Но вот вырос, стал красивым и сильным, и неудачно полюбил. И так болит за него сердце, как никогда не болело за себя.
Да этого мало. Ну, вырос, ну, конечно, совсем другой, нежели люди моего поколения. Ну и оставь ты меня в покое такого, какой я есть. Нет, учит. С землею не так, с людьми не так, с родиной не так.
Мало ему, что я по врожденной лености говорю по-мужицки. Нет, подавай ему самосознание того, кто я такой и кто он такой, какова причина общего безразличия, и почему нам в Крыму морду набили, и почему того хохла, который писал стихи, загнали туда, где бабы белье на радугу сушиться вешают.
Ну что мне было бы прежде в том хохле? Пожалел бы немного — и все. Нет, учит. Мол, свой человек, без компромиссов».
Сейчас Вежа дрожал за внука. Кажется, хозяйствует, рыскает, ругается, а глаза пусты. Выйдешь порой на помойку, а со стройки голос. И голос тот почти неживой, хотя и ругается человек.
— Куда вы это бревно тащите? Это, по-вашему, что?
— На балку самый раз. Толстое. Сто лет простоит, — говорит управляющий.
— И какой же это вам подрядчик таких на балки подкинул?
Управляющий слышит холодноватую, неживую иронию, но еще не понимает, где именно песий хвост.
— Муха.
— Гнать эту Муху следующий раз из двора. Соглашение расторгни. Бревна, которые завезены, задержи и ни гроша за их не плати, пока новых не подвезет. А тогда отдай, и пускай себе он из них костер сложит да погреется. Нет дураков!

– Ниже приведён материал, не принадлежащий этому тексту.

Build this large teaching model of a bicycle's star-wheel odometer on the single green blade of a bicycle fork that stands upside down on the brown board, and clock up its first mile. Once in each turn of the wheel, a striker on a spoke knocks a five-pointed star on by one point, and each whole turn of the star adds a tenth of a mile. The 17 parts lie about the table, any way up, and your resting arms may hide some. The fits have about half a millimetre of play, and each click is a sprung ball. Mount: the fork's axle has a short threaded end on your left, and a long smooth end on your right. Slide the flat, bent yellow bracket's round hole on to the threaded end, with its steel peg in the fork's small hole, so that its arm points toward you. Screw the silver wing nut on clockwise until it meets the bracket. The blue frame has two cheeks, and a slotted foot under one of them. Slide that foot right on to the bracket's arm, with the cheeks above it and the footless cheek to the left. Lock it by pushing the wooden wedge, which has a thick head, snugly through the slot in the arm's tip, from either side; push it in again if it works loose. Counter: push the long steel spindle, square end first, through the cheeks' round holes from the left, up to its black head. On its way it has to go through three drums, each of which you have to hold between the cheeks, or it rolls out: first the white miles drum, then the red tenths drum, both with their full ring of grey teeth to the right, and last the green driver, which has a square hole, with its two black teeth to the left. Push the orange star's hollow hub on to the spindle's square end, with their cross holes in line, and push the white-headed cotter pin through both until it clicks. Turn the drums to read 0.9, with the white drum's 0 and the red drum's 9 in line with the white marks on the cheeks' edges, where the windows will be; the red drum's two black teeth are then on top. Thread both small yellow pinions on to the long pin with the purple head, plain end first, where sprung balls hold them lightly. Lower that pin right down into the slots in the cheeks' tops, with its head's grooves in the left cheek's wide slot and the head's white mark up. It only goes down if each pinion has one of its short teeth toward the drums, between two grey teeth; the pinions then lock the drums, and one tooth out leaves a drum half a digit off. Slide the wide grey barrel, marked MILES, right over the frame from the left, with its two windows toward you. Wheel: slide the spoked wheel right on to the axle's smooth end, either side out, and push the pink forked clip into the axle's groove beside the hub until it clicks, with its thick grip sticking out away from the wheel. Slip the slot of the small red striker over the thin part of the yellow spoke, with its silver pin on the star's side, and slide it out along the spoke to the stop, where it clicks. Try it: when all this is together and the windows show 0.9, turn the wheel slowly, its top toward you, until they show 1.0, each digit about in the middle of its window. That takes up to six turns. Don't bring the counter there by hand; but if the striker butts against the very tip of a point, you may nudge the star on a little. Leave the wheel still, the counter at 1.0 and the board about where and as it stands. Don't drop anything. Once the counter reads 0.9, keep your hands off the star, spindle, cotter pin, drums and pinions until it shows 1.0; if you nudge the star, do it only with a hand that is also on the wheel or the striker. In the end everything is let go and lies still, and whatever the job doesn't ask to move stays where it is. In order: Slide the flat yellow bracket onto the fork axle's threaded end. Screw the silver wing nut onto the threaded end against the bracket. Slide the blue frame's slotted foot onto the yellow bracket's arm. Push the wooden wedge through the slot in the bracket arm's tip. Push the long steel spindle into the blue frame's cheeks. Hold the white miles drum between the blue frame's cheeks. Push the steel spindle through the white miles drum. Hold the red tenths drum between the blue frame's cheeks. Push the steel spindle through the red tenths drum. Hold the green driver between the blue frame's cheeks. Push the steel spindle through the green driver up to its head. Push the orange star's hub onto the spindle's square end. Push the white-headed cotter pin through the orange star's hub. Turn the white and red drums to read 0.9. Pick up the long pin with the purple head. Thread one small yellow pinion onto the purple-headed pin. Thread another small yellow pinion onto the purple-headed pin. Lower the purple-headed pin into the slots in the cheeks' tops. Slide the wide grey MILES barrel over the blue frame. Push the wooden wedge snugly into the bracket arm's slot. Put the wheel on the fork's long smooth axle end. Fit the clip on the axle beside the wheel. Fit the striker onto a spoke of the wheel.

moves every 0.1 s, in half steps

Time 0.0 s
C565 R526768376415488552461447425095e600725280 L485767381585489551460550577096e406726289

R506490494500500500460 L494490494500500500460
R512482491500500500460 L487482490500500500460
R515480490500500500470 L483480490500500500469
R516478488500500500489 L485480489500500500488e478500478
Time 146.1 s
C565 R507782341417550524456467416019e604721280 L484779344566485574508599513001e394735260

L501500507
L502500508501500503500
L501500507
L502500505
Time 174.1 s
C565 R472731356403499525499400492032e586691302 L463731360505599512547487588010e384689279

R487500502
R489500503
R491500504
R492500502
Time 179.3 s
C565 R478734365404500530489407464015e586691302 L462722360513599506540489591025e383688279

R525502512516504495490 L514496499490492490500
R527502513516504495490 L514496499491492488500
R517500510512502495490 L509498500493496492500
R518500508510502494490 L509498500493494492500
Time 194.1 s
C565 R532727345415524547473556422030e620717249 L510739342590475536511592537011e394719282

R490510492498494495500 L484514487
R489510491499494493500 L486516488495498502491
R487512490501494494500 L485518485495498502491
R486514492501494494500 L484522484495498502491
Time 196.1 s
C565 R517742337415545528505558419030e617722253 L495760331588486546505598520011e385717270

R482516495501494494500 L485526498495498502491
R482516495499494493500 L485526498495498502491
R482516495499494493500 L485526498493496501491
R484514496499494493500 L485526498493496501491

— Да в чем дело, господин?
— Он что вам подсунул? И где ваши глаза были? Они толстые, но ведь это семенники, перезрелые. Они как вата. Напитает водой, подгниет. Он кого обмануть вознамерился? Какие бревна нужны, ну-ка?
Управляющий мнется. Мужики с затаенными улыбочками наблюдают за головомойкой.
— С зимы...
— Что с зимы?
— С весны, то есть...
— Что?
— Перетягивают живое дерево тросом туго, чтобы за лето оно... стало крепче...
— Почему?
— Смолой набухнет... А зимой рубить.
— Вот. Смолой набухнет. Желтое, даже звенит. Не гниет... Вот какие бревна подай. А у Мухи спроси, сколько он на этих семенниках куртажа в карман положил? Не спросишь — сам спрошу.
Голос как неживой. Управляющему от этого даже страшнее. А Веже страшнее, нежели управляющему.
И все-таки Вежа никому не выдал бы своей боязни и своих мыслей. Глебовична попробовала было упрекнуть «за черствость» — оборвал.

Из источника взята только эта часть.